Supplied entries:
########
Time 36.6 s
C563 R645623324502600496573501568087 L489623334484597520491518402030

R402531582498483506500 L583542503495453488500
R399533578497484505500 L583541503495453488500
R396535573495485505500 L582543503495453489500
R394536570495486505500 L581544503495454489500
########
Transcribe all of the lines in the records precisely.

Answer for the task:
Time 36.6 s
C563 R645623324502600496573501568087 L489623334484597520491518402030

R402531582498483506500 L583542503495453488500
R399533578497484505500 L583541503495453488500
R396535573495485505500 L582543503495453489500
R394536570495486505500 L581544503495454489500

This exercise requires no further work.